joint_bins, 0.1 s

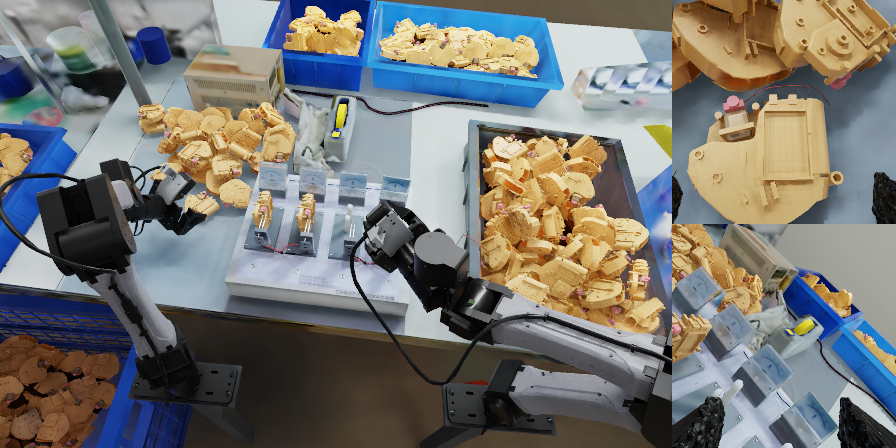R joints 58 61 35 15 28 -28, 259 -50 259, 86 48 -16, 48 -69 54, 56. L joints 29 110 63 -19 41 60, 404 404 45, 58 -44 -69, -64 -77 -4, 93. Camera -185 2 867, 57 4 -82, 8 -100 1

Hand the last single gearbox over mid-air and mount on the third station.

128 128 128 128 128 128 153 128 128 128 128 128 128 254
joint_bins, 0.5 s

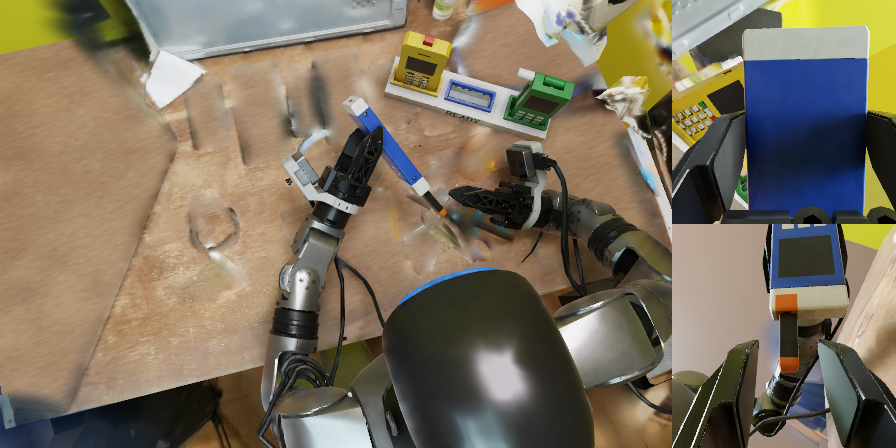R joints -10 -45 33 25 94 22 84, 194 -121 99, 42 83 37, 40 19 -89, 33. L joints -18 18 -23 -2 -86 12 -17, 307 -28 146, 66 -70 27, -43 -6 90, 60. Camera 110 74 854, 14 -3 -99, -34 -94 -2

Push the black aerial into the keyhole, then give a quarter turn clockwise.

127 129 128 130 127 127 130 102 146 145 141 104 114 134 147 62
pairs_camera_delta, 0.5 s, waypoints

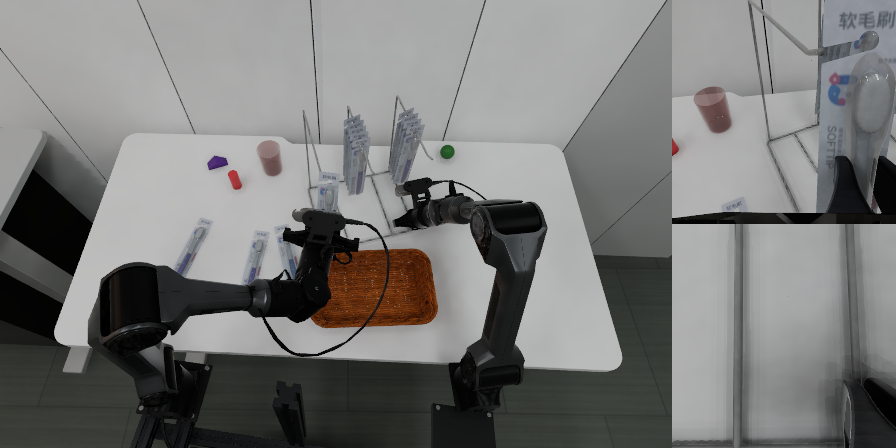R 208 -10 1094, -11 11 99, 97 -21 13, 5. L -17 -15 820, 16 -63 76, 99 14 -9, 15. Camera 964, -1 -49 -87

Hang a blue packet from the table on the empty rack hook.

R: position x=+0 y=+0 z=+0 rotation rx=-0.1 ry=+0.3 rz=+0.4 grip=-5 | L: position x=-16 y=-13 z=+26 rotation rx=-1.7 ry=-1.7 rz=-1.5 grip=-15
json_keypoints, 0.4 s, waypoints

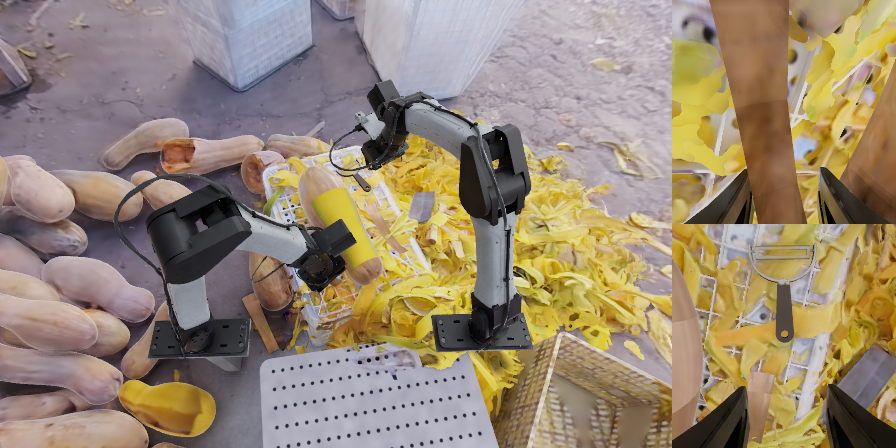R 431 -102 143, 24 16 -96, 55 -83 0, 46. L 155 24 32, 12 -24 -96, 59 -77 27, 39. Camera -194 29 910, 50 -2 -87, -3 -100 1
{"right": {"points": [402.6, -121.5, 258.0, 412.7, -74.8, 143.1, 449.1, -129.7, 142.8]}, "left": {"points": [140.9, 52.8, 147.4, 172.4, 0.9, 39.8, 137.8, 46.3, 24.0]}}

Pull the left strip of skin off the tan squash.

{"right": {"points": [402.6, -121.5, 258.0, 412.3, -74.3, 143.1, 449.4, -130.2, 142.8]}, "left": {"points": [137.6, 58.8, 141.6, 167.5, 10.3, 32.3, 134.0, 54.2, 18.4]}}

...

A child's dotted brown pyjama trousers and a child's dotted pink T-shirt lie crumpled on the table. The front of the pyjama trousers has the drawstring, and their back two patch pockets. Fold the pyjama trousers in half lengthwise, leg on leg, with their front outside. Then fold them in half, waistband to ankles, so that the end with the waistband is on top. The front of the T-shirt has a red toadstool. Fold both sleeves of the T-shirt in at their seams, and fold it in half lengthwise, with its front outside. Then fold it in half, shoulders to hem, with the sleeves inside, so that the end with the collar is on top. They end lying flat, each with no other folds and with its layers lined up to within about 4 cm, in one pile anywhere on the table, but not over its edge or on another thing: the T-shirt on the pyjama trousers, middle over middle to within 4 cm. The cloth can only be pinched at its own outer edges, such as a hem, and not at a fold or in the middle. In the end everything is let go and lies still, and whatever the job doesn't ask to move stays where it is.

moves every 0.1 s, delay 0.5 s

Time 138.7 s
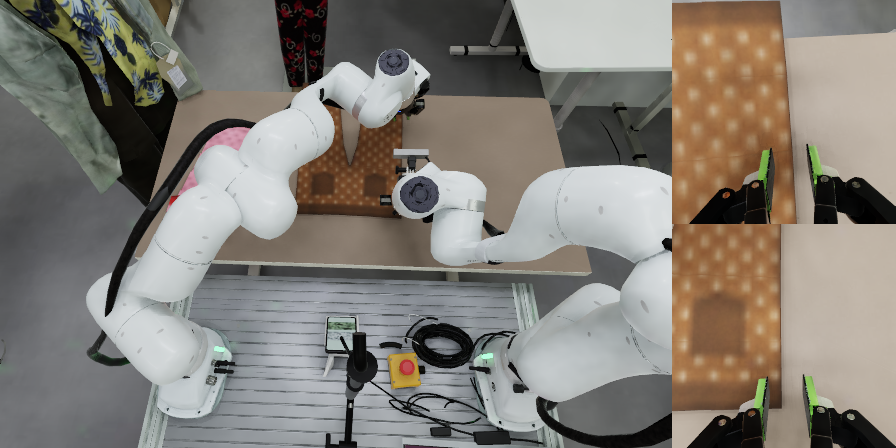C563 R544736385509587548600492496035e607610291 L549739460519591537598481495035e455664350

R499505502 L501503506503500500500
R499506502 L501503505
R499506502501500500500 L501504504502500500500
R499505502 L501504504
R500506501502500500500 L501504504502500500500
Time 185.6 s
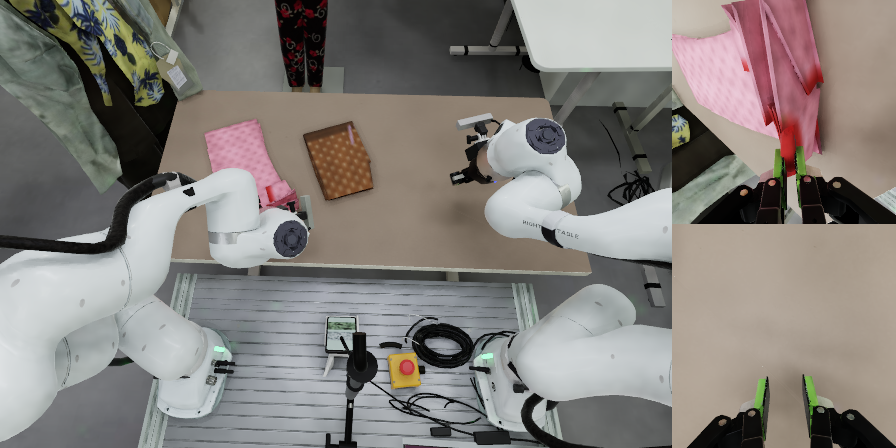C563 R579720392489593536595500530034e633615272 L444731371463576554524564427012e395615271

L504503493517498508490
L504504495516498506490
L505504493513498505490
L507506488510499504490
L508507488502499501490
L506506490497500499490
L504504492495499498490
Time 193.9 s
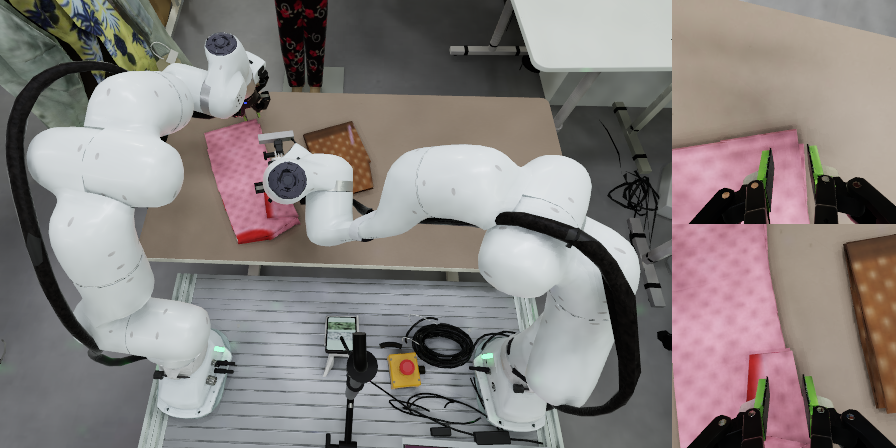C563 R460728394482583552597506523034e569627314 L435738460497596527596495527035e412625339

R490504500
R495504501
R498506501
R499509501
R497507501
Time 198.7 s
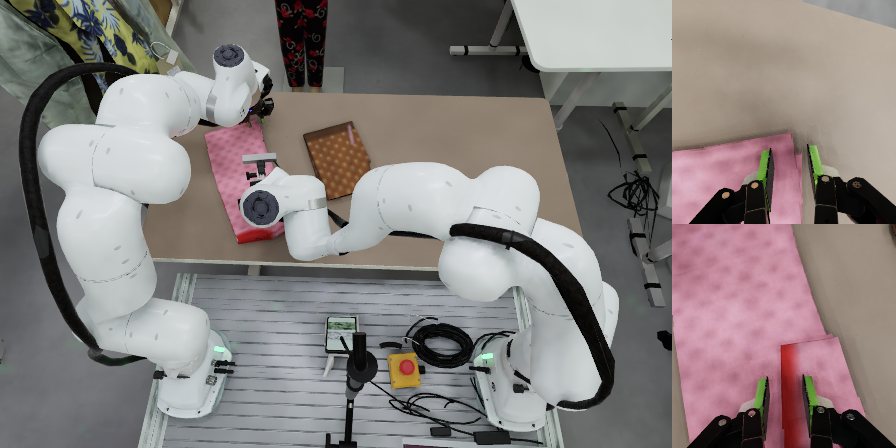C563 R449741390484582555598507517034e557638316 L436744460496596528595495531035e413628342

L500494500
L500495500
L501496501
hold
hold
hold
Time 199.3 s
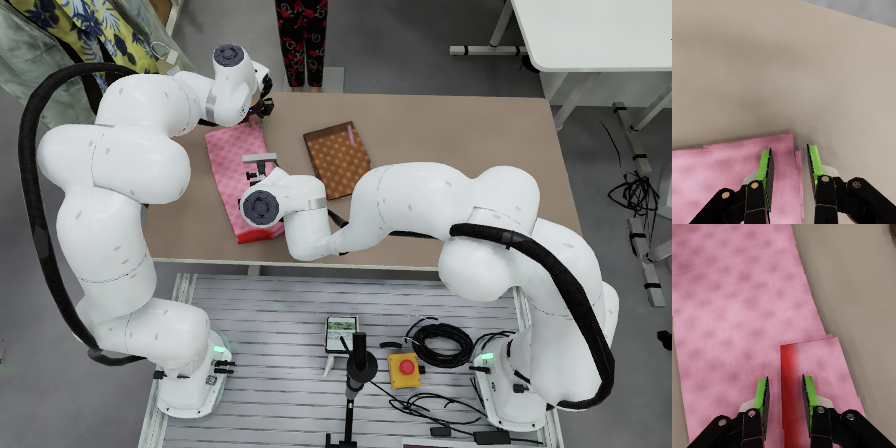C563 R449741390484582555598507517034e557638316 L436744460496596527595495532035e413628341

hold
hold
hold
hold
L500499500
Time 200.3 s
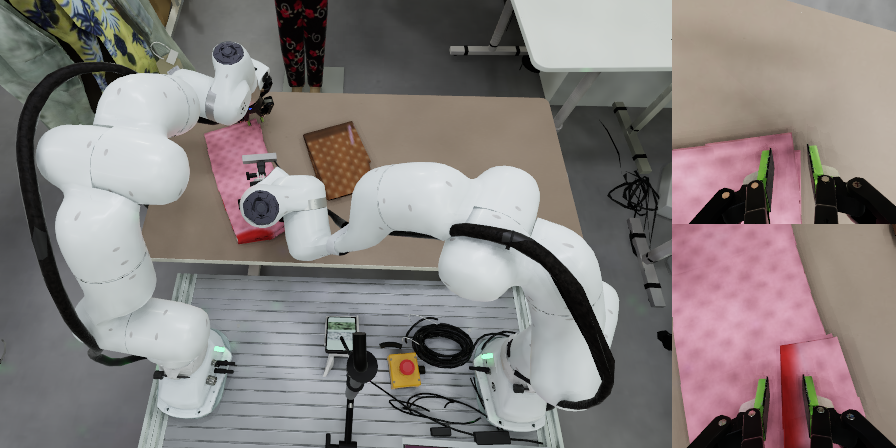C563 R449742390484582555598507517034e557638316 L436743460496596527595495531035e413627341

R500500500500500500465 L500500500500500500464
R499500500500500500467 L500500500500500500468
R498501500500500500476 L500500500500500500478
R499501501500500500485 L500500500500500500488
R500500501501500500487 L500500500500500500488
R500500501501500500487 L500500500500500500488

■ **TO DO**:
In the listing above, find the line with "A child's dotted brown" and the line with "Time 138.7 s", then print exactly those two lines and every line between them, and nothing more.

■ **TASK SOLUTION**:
A child's dotted brown pyjama trousers and a child's dotted pink T-shirt lie crumpled on the table. The front of the pyjama trousers has the drawstring, and their back two patch pockets. Fold the pyjama trousers in half lengthwise, leg on leg, with their front outside. Then fold them in half, waistband to ankles, so that the end with the waistband is on top. The front of the T-shirt has a red toadstool. Fold both sleeves of the T-shirt in at their seams, and fold it in half lengthwise, with its front outside. Then fold it in half, shoulders to hem, with the sleeves inside, so that the end with the collar is on top. They end lying flat, each with no other folds and with its layers lined up to within about 4 cm, in one pile anywhere on the table, but not over its edge or on another thing: the T-shirt on the pyjama trousers, middle over middle to within 4 cm. The cloth can only be pinched at its own outer edges, such as a hem, and not at a fold or in the middle. In the end everything is let go and lies still, and whatever the job doesn't ask to move stays where it is.

moves every 0.1 s, delay 0.5 s

Time 138.7 s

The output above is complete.